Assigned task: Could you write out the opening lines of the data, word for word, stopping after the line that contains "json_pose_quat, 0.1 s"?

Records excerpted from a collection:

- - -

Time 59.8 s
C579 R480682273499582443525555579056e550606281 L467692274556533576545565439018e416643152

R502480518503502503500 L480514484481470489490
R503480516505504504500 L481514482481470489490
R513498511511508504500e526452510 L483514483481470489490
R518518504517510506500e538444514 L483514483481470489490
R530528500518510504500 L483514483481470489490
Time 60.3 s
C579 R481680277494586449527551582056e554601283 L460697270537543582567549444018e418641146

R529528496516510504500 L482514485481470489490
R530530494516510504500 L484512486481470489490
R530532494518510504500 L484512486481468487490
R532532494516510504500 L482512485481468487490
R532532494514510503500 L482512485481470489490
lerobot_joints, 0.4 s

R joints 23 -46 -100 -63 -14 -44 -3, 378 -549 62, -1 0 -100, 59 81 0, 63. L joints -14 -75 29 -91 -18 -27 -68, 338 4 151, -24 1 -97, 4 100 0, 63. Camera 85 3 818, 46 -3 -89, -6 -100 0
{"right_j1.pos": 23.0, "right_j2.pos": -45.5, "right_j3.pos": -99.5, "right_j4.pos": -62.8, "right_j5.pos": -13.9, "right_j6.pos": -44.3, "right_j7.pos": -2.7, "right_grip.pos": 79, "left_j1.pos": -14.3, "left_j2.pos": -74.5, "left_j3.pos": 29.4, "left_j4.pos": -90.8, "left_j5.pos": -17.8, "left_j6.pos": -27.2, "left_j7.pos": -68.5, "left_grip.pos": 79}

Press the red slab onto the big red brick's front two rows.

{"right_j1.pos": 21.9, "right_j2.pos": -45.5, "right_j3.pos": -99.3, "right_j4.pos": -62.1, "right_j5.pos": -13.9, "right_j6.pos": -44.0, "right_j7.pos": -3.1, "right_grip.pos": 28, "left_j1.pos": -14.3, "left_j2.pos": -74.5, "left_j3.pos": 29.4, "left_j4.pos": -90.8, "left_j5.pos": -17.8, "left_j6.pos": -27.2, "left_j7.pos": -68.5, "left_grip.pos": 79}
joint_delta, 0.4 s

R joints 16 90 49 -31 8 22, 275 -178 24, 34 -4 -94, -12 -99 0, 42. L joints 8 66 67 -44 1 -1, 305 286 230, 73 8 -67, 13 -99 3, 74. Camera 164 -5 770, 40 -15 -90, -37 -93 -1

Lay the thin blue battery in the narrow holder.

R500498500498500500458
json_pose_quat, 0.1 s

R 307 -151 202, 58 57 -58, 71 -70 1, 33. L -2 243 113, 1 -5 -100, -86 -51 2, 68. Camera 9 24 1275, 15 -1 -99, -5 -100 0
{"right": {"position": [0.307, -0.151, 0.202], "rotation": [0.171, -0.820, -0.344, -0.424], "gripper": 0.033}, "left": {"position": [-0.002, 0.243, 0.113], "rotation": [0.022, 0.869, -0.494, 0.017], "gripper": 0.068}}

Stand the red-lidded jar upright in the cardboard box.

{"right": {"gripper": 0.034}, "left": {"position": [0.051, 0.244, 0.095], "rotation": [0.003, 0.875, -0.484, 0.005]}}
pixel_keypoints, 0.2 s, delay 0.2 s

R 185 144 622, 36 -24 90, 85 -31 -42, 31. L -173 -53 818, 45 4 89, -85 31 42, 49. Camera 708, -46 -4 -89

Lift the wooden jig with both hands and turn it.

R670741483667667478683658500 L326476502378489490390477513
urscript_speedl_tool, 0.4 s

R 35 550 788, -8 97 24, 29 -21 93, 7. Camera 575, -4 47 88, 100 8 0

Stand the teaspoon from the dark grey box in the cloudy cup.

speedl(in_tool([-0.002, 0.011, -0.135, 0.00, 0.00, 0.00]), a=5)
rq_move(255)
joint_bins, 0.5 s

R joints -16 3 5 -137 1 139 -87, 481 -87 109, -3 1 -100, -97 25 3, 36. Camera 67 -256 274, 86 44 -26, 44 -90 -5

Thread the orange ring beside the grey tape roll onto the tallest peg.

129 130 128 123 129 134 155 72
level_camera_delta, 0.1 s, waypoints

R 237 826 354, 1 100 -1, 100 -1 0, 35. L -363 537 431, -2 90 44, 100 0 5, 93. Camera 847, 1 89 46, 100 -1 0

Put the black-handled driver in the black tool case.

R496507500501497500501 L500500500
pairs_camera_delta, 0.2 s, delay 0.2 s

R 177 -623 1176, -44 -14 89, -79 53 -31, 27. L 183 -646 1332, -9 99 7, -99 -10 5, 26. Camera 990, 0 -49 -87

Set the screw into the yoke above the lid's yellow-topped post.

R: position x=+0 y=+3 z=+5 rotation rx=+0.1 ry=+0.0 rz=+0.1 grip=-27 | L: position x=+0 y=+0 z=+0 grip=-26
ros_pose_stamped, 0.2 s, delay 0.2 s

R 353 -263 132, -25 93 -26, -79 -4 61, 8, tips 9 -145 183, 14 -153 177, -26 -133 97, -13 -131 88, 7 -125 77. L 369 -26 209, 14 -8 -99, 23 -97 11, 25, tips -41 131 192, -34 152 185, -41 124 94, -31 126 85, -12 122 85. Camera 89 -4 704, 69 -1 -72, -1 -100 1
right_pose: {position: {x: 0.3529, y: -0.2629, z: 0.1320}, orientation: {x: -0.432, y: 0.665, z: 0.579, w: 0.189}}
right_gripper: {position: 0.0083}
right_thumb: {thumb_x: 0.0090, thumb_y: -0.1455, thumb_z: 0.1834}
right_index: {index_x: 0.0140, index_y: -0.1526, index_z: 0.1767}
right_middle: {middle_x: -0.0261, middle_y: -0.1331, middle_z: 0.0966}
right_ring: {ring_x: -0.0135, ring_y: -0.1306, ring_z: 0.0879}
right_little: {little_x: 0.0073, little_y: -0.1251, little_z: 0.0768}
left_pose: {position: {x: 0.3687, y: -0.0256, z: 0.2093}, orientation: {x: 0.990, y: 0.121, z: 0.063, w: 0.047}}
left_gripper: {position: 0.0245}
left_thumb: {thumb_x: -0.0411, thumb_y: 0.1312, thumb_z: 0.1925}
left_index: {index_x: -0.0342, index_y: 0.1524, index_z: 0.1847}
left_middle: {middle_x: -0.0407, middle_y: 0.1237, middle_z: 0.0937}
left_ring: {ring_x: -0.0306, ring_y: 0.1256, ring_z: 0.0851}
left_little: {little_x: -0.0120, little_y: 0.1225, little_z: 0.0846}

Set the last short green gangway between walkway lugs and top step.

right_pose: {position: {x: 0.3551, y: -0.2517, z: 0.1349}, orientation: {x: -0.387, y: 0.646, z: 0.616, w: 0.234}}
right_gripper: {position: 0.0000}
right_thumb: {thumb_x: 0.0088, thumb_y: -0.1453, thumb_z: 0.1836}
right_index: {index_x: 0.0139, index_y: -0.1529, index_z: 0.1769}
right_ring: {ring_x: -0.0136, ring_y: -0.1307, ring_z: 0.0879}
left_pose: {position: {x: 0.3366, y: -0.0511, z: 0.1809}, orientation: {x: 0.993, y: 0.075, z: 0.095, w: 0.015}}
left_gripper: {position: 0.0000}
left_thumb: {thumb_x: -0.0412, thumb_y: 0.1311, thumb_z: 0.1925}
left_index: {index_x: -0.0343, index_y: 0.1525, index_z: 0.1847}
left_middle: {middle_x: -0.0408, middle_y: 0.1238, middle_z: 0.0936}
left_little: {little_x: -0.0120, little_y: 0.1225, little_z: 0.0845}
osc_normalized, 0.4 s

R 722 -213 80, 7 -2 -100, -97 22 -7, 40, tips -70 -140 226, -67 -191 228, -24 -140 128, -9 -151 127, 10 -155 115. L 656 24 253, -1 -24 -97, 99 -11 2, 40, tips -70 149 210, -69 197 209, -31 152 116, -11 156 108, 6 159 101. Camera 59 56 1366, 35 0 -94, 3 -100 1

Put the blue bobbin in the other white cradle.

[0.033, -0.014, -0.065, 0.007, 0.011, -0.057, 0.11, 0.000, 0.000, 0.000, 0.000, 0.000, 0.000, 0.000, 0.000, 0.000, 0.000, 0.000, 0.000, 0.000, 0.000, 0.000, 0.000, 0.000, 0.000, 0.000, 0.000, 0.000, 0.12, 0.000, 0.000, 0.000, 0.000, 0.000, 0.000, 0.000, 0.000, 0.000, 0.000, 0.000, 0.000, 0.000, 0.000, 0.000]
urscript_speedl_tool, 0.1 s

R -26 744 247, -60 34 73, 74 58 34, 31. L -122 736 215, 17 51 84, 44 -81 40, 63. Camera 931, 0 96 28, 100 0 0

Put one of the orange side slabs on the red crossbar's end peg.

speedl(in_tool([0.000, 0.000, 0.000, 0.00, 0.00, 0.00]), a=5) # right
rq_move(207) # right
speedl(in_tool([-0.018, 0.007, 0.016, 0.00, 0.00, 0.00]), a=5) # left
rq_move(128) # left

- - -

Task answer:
Time 59.8 s
C579 R480682273499582443525555579056e550606281 L467692274556533576545565439018e416643152

R502480518503502503500 L480514484481470489490
R503480516505504504500 L481514482481470489490
R513498511511508504500e526452510 L483514483481470489490
R518518504517510506500e538444514 L483514483481470489490
R530528500518510504500 L483514483481470489490
Time 60.3 s
C579 R481680277494586449527551582056e554601283 L460697270537543582567549444018e418641146

R529528496516510504500 L482514485481470489490
R530530494516510504500 L484512486481470489490
R530532494518510504500 L484512486481468487490
R532532494516510504500 L482512485481468487490
R532532494514510503500 L482512485481470489490
lerobot_joints, 0.4 s

R joints 23 -46 -100 -63 -14 -44 -3, 378 -549 62, -1 0 -100, 59 81 0, 63. L joints -14 -75 29 -91 -18 -27 -68, 338 4 151, -24 1 -97, 4 100 0, 63. Camera 85 3 818, 46 -3 -89, -6 -100 0
{"right_j1.pos": 23.0, "right_j2.pos": -45.5, "right_j3.pos": -99.5, "right_j4.pos": -62.8, "right_j5.pos": -13.9, "right_j6.pos": -44.3, "right_j7.pos": -2.7, "right_grip.pos": 79, "left_j1.pos": -14.3, "left_j2.pos": -74.5, "left_j3.pos": 29.4, "left_j4.pos": -90.8, "left_j5.pos": -17.8, "left_j6.pos": -27.2, "left_j7.pos": -68.5, "left_grip.pos": 79}

Press the red slab onto the big red brick's front two rows.

{"right_j1.pos": 21.9, "right_j2.pos": -45.5, "right_j3.pos": -99.3, "right_j4.pos": -62.1, "right_j5.pos": -13.9, "right_j6.pos": -44.0, "right_j7.pos": -3.1, "right_grip.pos": 28, "left_j1.pos": -14.3, "left_j2.pos": -74.5, "left_j3.pos": 29.4, "left_j4.pos": -90.8, "left_j5.pos": -17.8, "left_j6.pos": -27.2, "left_j7.pos": -68.5, "left_grip.pos": 79}
joint_delta, 0.4 s

R joints 16 90 49 -31 8 22, 275 -178 24, 34 -4 -94, -12 -99 0, 42. L joints 8 66 67 -44 1 -1, 305 286 230, 73 8 -67, 13 -99 3, 74. Camera 164 -5 770, 40 -15 -90, -37 -93 -1

Lay the thin blue battery in the narrow holder.

R500498500498500500458
json_pose_quat, 0.1 s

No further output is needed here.